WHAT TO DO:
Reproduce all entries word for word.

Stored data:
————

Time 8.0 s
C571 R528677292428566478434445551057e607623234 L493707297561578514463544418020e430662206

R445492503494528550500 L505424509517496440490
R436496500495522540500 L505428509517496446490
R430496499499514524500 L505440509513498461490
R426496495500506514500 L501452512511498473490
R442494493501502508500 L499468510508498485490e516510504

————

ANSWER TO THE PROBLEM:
Time 8.0 s
C571 R528677292428566478434445551057e607623234 L493707297561578514463544418020e430662206

R445492503494528550500 L505424509517496440490
R436496500495522540500 L505428509517496446490
R430496499499514524500 L505440509513498461490
R426496495500506514500 L501452512511498473490
R442494493501502508500 L499468510508498485490e516510504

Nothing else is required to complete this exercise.